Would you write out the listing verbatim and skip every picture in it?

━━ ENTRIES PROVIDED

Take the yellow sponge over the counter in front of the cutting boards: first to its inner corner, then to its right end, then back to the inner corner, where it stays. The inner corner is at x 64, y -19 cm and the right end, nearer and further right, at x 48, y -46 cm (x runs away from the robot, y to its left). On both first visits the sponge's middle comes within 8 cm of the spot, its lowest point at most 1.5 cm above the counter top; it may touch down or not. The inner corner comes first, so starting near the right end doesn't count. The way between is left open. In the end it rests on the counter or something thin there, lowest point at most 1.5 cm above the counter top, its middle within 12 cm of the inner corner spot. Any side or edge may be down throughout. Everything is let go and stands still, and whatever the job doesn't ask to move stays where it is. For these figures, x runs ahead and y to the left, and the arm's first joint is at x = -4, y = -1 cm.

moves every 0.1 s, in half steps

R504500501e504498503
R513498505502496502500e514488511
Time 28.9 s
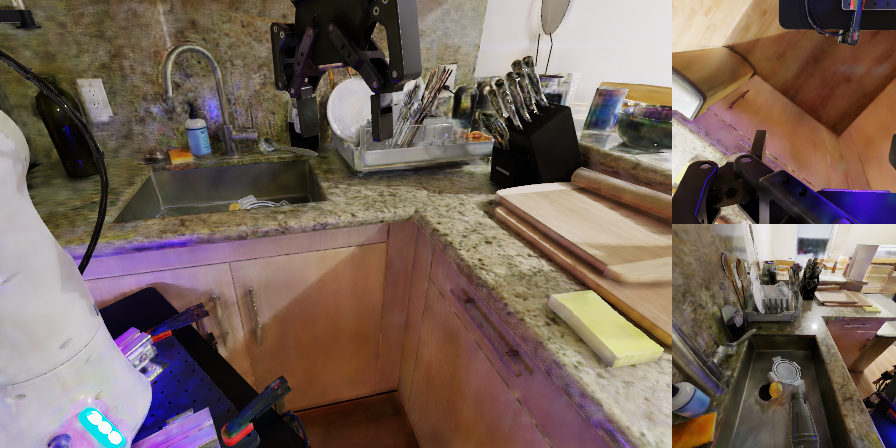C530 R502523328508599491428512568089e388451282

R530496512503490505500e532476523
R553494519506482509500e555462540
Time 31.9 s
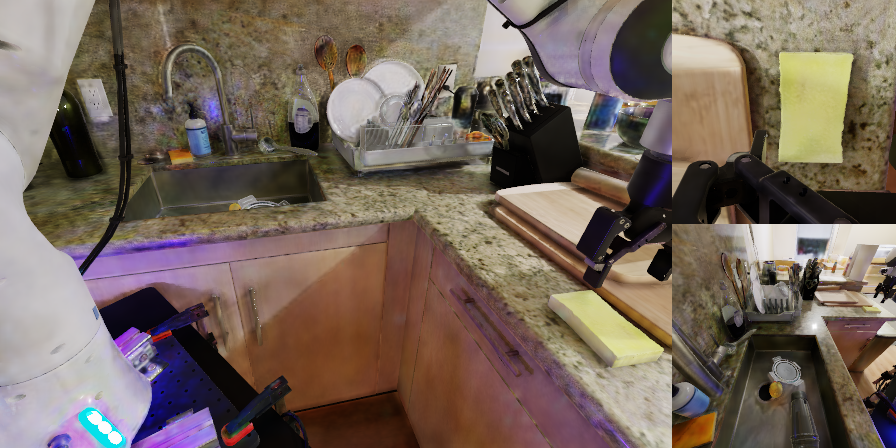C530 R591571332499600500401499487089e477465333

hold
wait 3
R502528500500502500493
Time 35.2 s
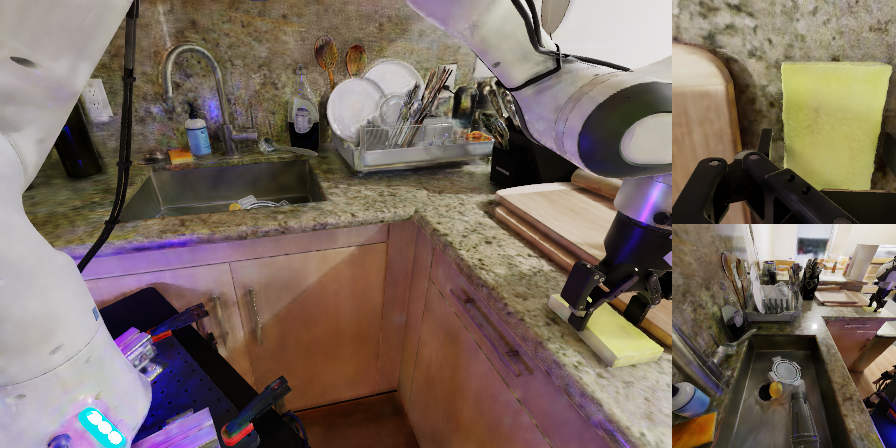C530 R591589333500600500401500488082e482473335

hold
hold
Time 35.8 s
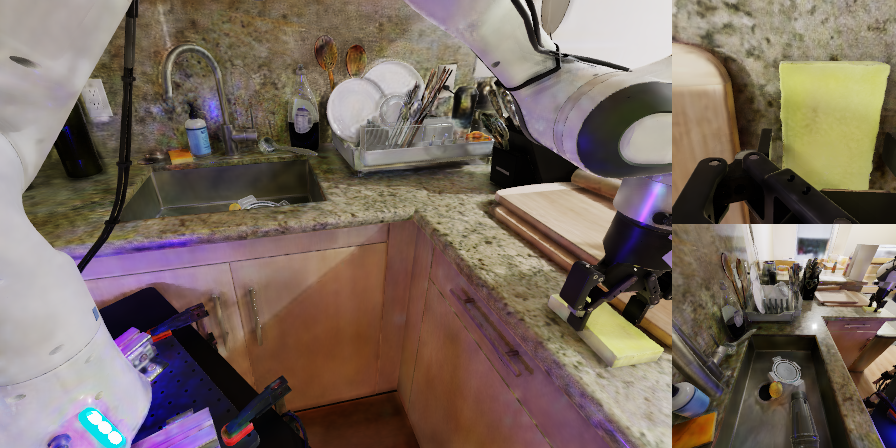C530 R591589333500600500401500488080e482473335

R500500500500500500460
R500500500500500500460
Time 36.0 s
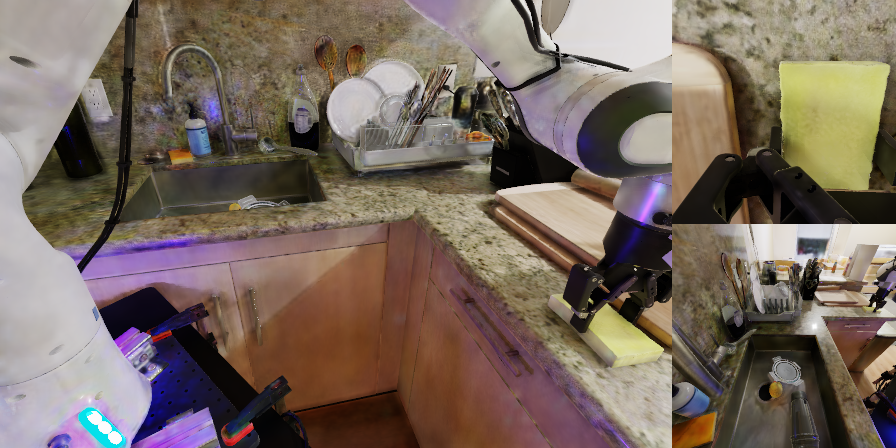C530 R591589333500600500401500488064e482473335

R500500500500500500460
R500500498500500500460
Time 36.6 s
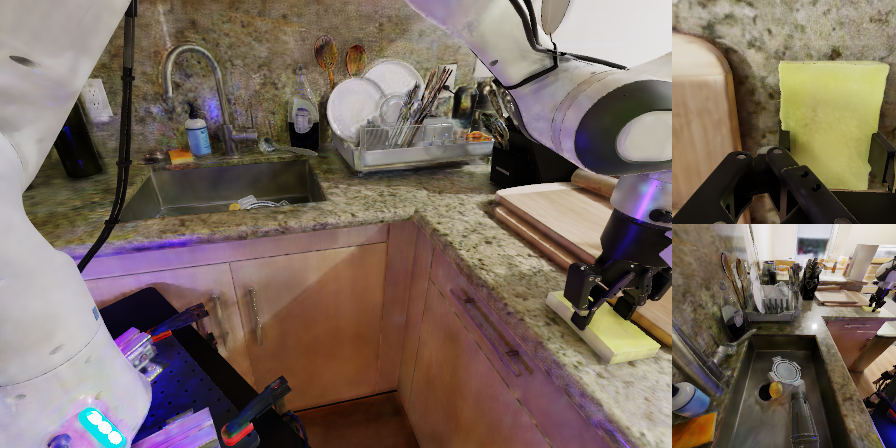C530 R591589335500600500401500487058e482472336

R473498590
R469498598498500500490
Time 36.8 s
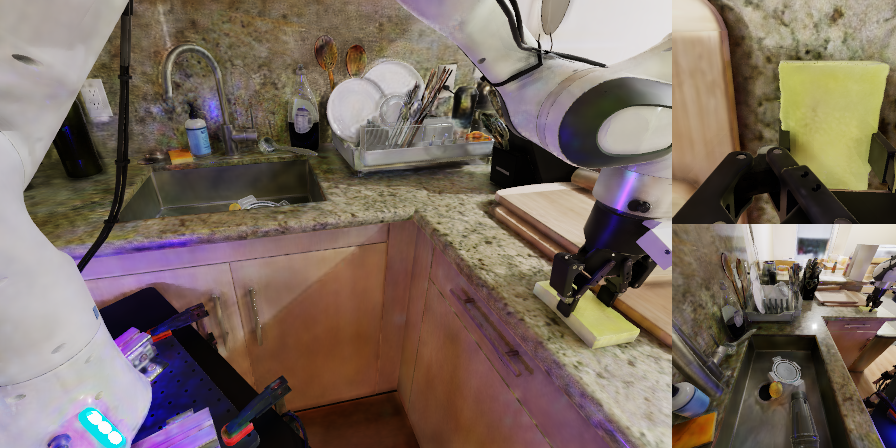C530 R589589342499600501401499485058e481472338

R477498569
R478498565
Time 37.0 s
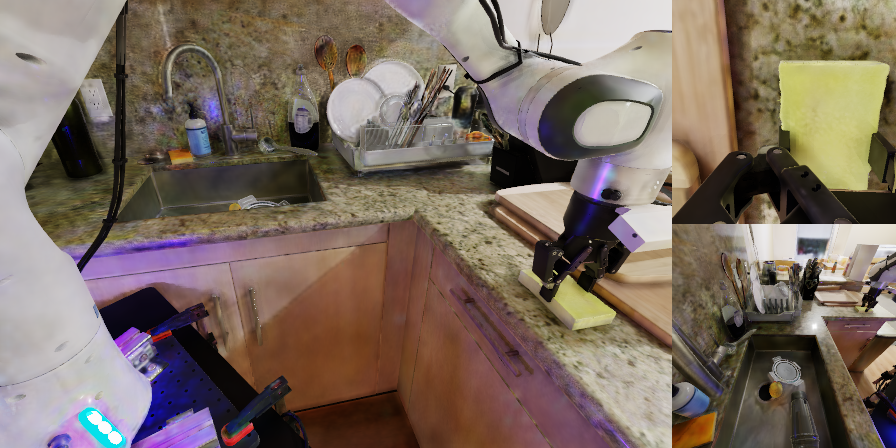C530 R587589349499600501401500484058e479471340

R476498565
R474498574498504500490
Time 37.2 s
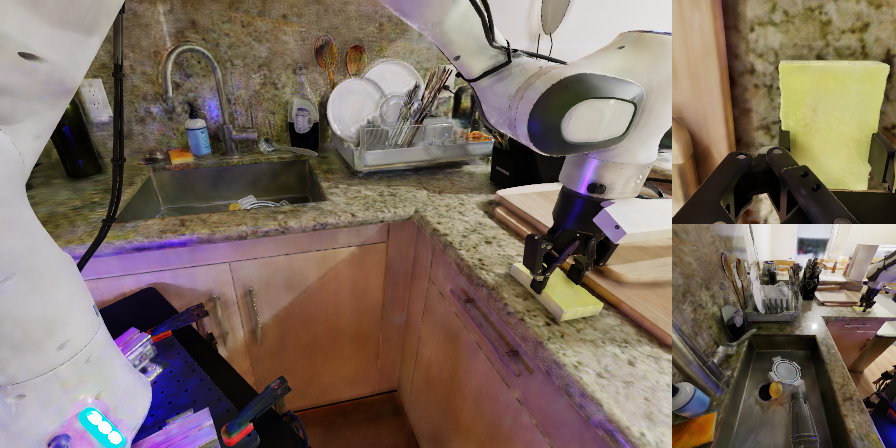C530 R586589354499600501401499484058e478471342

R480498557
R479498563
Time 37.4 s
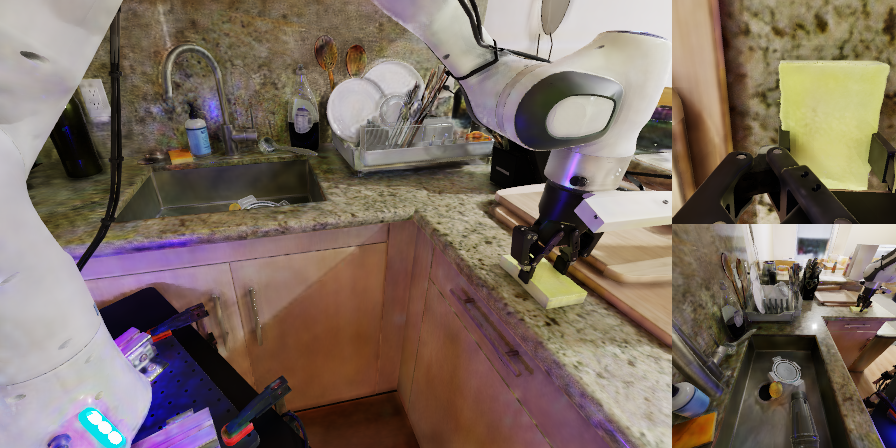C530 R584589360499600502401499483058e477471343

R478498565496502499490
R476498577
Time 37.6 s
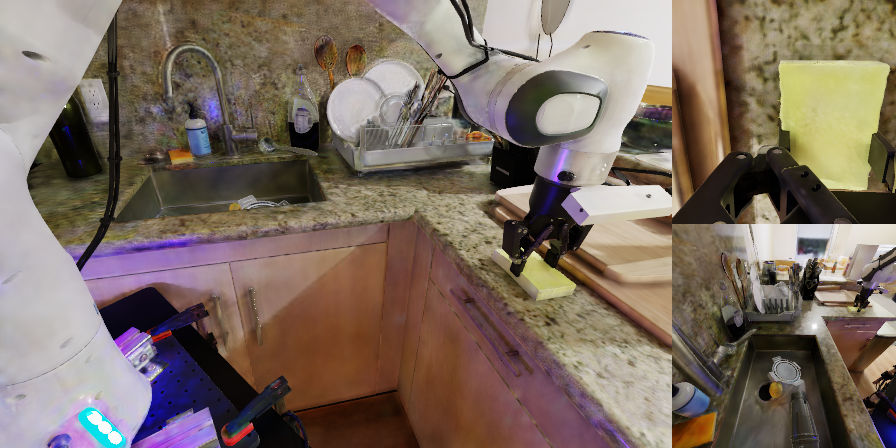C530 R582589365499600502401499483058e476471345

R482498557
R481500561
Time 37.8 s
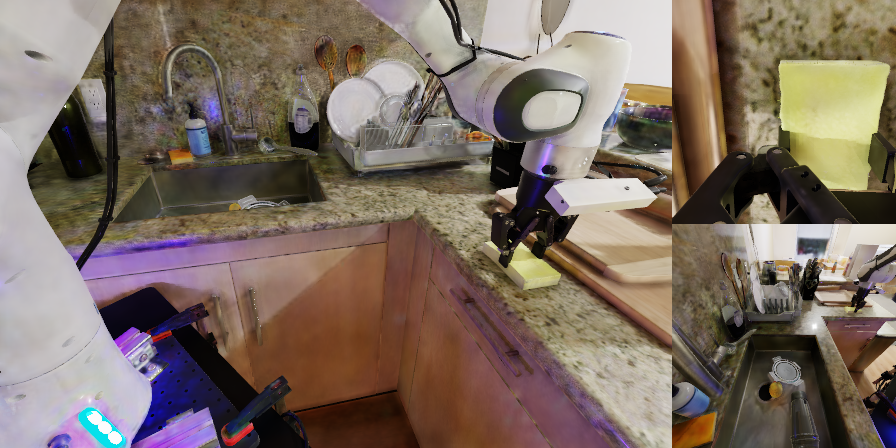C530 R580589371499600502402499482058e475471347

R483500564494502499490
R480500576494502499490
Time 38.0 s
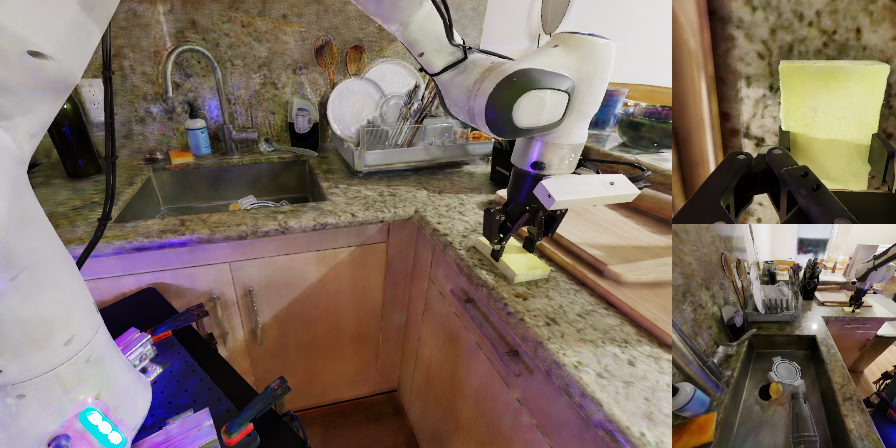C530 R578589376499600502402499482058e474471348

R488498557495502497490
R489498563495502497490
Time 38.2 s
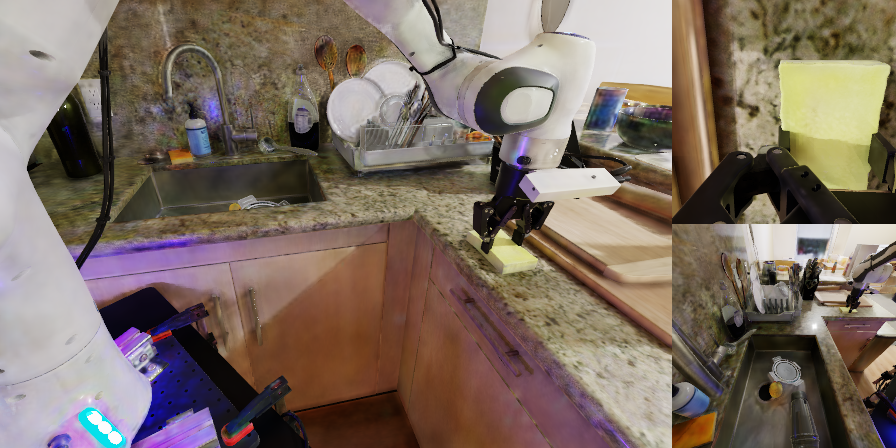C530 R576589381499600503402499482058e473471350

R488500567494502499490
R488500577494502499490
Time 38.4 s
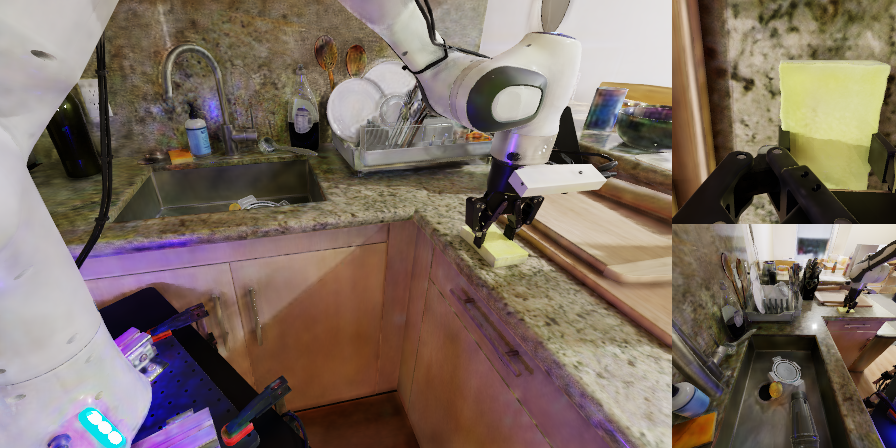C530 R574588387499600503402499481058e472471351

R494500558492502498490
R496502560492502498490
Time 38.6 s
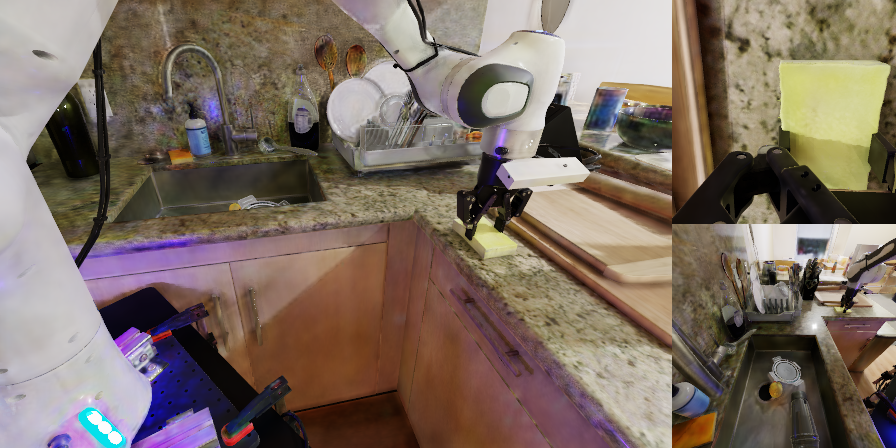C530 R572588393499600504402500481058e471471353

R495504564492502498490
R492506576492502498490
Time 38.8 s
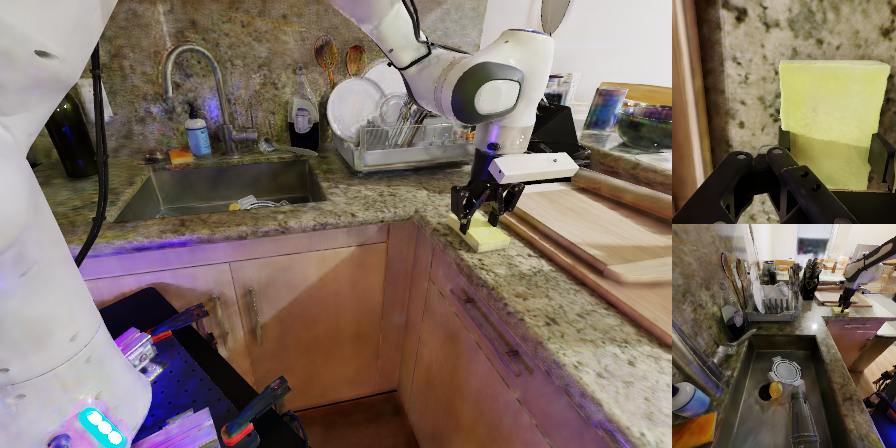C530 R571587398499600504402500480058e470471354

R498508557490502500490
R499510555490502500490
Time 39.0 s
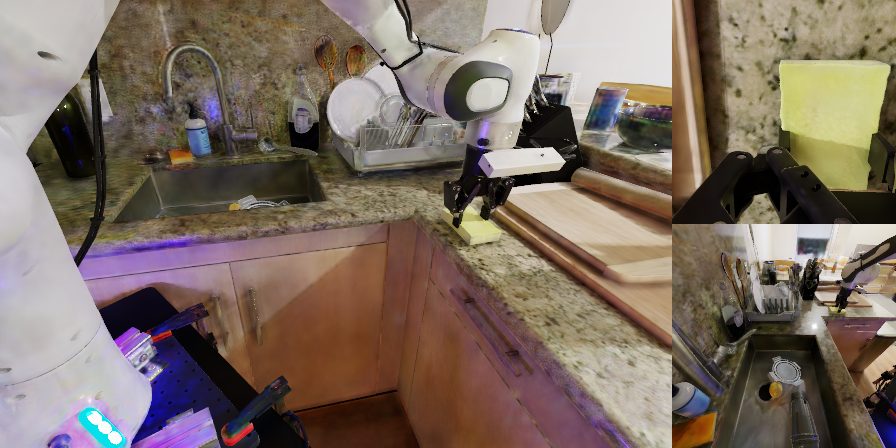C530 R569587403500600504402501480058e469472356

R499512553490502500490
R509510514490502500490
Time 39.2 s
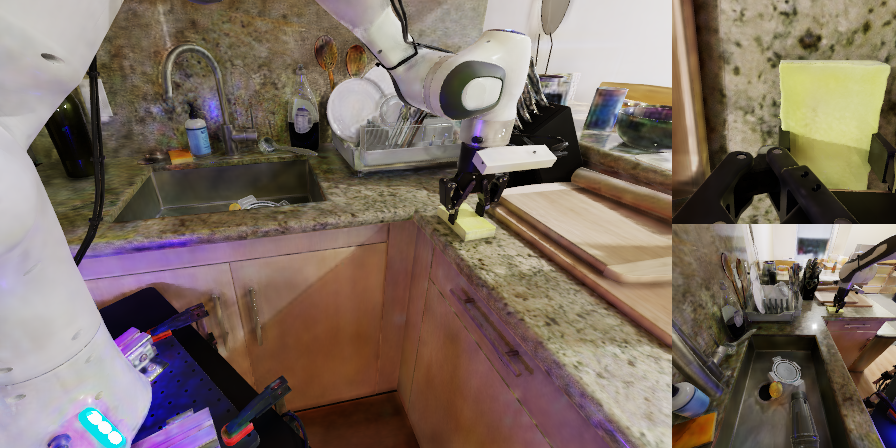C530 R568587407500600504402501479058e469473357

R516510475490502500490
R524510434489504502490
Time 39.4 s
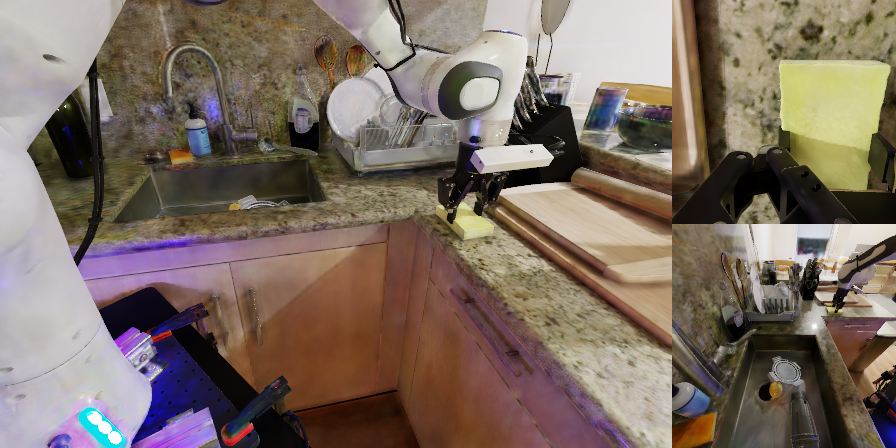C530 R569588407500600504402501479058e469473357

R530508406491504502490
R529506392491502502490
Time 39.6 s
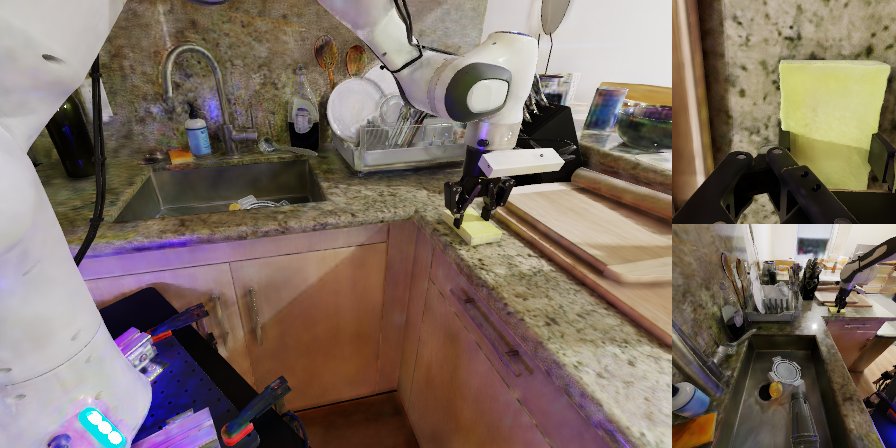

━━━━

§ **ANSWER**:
Take the yellow sponge over the counter in front of the cutting boards: first to its inner corner, then to its right end, then back to the inner corner, where it stays. The inner corner is at x 64, y -19 cm and the right end, nearer and further right, at x 48, y -46 cm (x runs away from the robot, y to its left). On both first visits the sponge's middle comes within 8 cm of the spot, its lowest point at most 1.5 cm above the counter top; it may touch down or not. The inner corner comes first, so starting near the right end doesn't count. The way between is left open. In the end it rests on the counter or something thin there, lowest point at most 1.5 cm above the counter top, its middle within 12 cm of the inner corner spot. Any side or edge may be down throughout. Everything is let go and stands still, and whatever the job doesn't ask to move stays where it is. For these figures, x runs ahead and y to the left, and the arm's first joint is at x = -4, y = -1 cm.

moves every 0.1 s, in half steps

R504500501e504498503
R513498505502496502500e514488511
Time 28.9 s
C530 R502523328508599491428512568089e388451282

R530496512503490505500e532476523
R553494519506482509500e555462540
Time 31.9 s
C530 R591571332499600500401499487089e477465333

hold
wait 3
R502528500500502500493
Time 35.2 s
C530 R591589333500600500401500488082e482473335

hold
hold
Time 35.8 s
C530 R591589333500600500401500488080e482473335

R500500500500500500460
R500500500500500500460
Time 36.0 s
C530 R591589333500600500401500488064e482473335

R500500500500500500460
R500500498500500500460
Time 36.6 s
C530 R591589335500600500401500487058e482472336

R473498590
R469498598498500500490
Time 36.8 s
C530 R589589342499600501401499485058e481472338

R477498569
R478498565
Time 37.0 s
C530 R587589349499600501401500484058e479471340

R476498565
R474498574498504500490
Time 37.2 s
C530 R586589354499600501401499484058e478471342

R480498557
R479498563
Time 37.4 s
C530 R584589360499600502401499483058e477471343

R478498565496502499490
R476498577
Time 37.6 s
C530 R582589365499600502401499483058e476471345

R482498557
R481500561
Time 37.8 s
C530 R580589371499600502402499482058e475471347

R483500564494502499490
R480500576494502499490
Time 38.0 s
C530 R578589376499600502402499482058e474471348

R488498557495502497490
R489498563495502497490
Time 38.2 s
C530 R576589381499600503402499482058e473471350

R488500567494502499490
R488500577494502499490
Time 38.4 s
C530 R574588387499600503402499481058e472471351

R494500558492502498490
R496502560492502498490
Time 38.6 s
C530 R572588393499600504402500481058e471471353

R495504564492502498490
R492506576492502498490
Time 38.8 s
C530 R571587398499600504402500480058e470471354

R498508557490502500490
R499510555490502500490
Time 39.0 s
C530 R569587403500600504402501480058e469472356

R499512553490502500490
R509510514490502500490
Time 39.2 s
C530 R568587407500600504402501479058e469473357

R516510475490502500490
R524510434489504502490
Time 39.4 s
C530 R569588407500600504402501479058e469473357

R530508406491504502490
R529506392491502502490
Time 39.6 s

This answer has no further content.